Elizabeth Dias covers religion for the New York Times, and I spent a half hour this morning reading through her latest piece, which focuses on the bond between white evangelical Christians and Donald Trump. I know a lot of people are sick of these types of articles, but this one is rewarding. The setting is Sioux Center, Iowa, a rural community of white Protestants and, increasingly, Hispanic meat-packers and agricultural workers. The two groups keep mainly to themselves, but it mildly annoys the white folks that the newcomers work and shop on Sunday. They seem to blame it on their Catholicism.

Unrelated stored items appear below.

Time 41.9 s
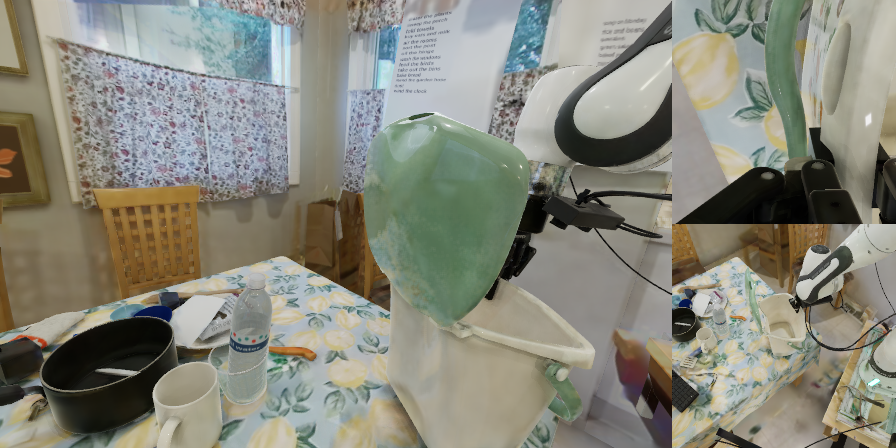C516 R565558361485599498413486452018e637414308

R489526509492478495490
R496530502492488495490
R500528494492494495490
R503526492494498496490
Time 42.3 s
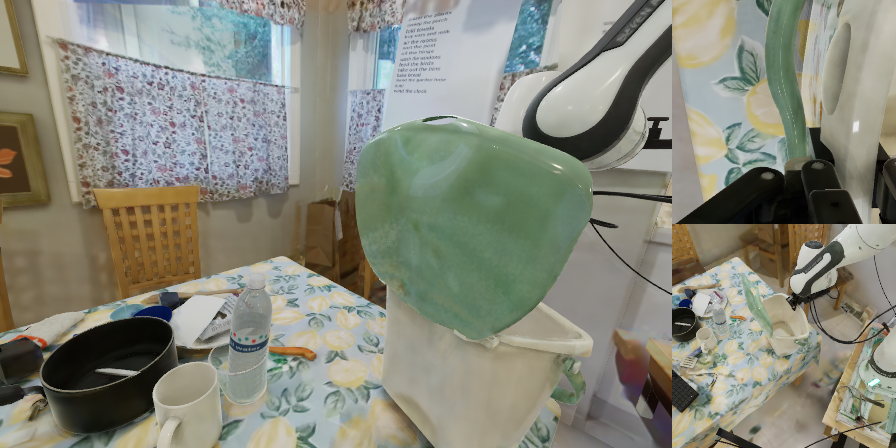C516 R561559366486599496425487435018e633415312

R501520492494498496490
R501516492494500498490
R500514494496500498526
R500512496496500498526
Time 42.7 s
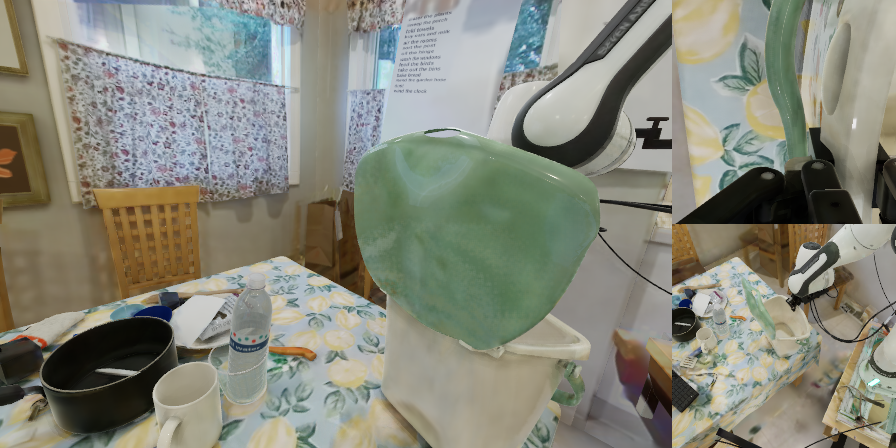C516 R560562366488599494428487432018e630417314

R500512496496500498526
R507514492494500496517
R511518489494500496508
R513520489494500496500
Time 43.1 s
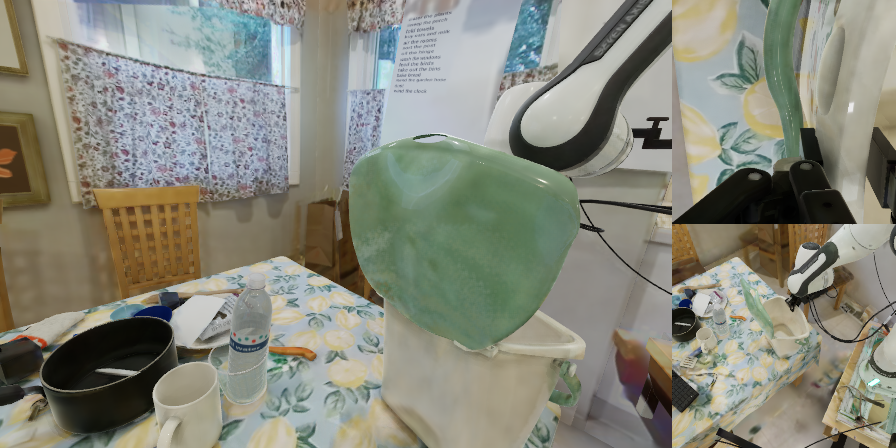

Everything in Sioux Center is insular, and that’s how they like it. Even the coronavirus stays away, for the most part. If not for the news they receive on their televisions and phones, they’d be as comfortable as a bug in a rug. At least, that’s the impression you’ll get from reading this profile of their lives. The economy is not discussed. There is no mention of opioids.
The outside world, however, frightens them and insults their sensibilities. And it is encroaching in the form of those Hispanics, whose children are now filling their public schools. The main thing, though, is a strong sense that their beliefs are not respected. Nothing about them is respected, really, and they feel like they can be insulted by anyone without the slightest consequence.
They’re pretty much right about that. Even many “woke” people on the left feel no pang of conscience about blasting white people or evangelical Christians in terms they would never use against any other race or religion. Dismiss a black man’s opinion by calling him a ‘Tyrone,’ and you could be out of a job by lunchtime, but call a white woman a ‘Karen’ and you can expect applause.
Micah Schouten works at a cattle reproduction company. His wife, Caryn, doesn’t feel like the beneficiary of systemic privilege.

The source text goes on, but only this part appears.